Schiller Gives Up USOC Job

Times Staff Writer

When Harvey Schiller was introduced last October as the United States Olympic Committee's executive director, USOC President Robert Helmick spoke about the value of continuity. He said he thought Schiller might hold the position through the 2004 Summer Olympics, a period of 17 years.

Instead, Schiller, who moved into his Colorado Springs office Jan. 4, held the position for 17 days.

He received approval Wednesday from Southeastern Conference university presidents to return as the conference's commissioner, a position he held for 13 months before accepting the $150,000-a-year USOC offer.

In a statement from International Olympic Committee headquarters in Lausanne, Switzerland, Helmick said that Baaron Pittenger, assistant executive director, would replace Schiller. Pittenger was the executive director for four months last year while a search committee studied candidates to replace Gen. George Miller, who resigned under pressure last summer.

"This is totally unexpected, and personally, I am disappointed," Helmick said of Schiller's abrupt resignation. "We conducted a long and serious negotiation with him and thought we had arrived at a mutually satisfying commitment by both parties.

"Knowing Harvey Schiller, I know this was a difficult decision for him. I know that he will stay in close contact with the USOC, and we can only wish him well and congratulate the Southeastern Conference."

Helmick said that Schiller's resignation will not affect preparations for the Winter Olympics Feb. 13-28 at Calgary, Canada, or the Olympic Games Sept. 17-Oct. 2 at Seoul, South Korea.

"Our preparations for the Games are in place and have been for some time, even before Dr. Schiller agreed to come on board with us," he said.

Speaking from the SEC office in Birmingham, Ala., Schiller, 48, said he found that he was more effective and comfortable as an administrator within college athletics.

"It was a tough decision but the right one," he said. "I feel the most significant contribution I can make is in a voluntary capacity with the USOC while returning to the world of college athletics."

But Schiller also said indicated that he was not entirely satisfied with the USOC job, although he would not give specifics.

"You've got to be honest," he said. "You don't really know what a job is about until you get it. I don't know if it's a matter of dissatisfaction or education. It's a very complex kind of job."

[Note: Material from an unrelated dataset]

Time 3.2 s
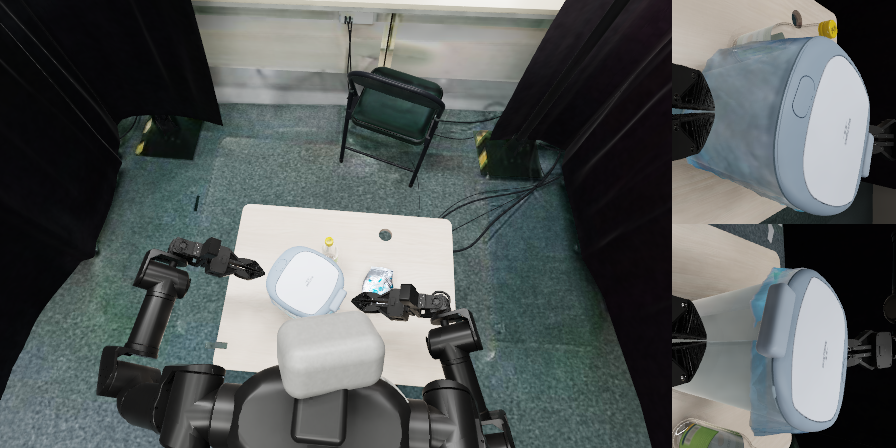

USOC executive board members believed that Schiller's background made him the ideal man for the job when they voted unanimously to offer it to him last October. He had even lived in Colorado Springs for 13 years, the last nine as chairman of the Air Force Academy's chemistry department before departing in 1986 for the SEC.

Although most of his sports administrative experience had been at the college level, he was a member of the USA Amateur Boxing Federation's executive board for four years, served as the competition director for boxing at the 1984 Summer Olympics and was chairman of the USOC's Games Preparation Committee. He was one of the finalists for the executive director position when Miller was hired in 1985.

"I would have thought that Harvey, with his experience with the USOC, would have understood what the job was," said Chuck Cale, a Los Angeles attorney who serves as a special assistant to Helmick.

Perhaps foremost among the executive director's responsibilities is to work with the national governing bodies of 35 sports, particularly in the area of funding.

"But I think Harvey suddenly realized there are a lot of pulls and tugs and that the decisions the executive director has to make are hard decisions," Cale said. "There is a rather mixed bag under the USOC umbrella. Everyone has their own self-interests. In that context, the executive director has to keep that whole thing together."

According to John Clune, Air Force Academy athletic director and a longtime friend of Schiller's, said that Schiller said that the job was "like trying to tack Jell-O on a wall. There's an awful lot of responsibility without a lot of authority."

Schiller reportedly spoke with SEC presidents about the possibility of returning as commissioner during the NCAA convention last week in Nashville, Tenn. But when he presided over a USOC executive board meeting for the first time last weekend in Atlanta, he gave no indication that he was considering a move.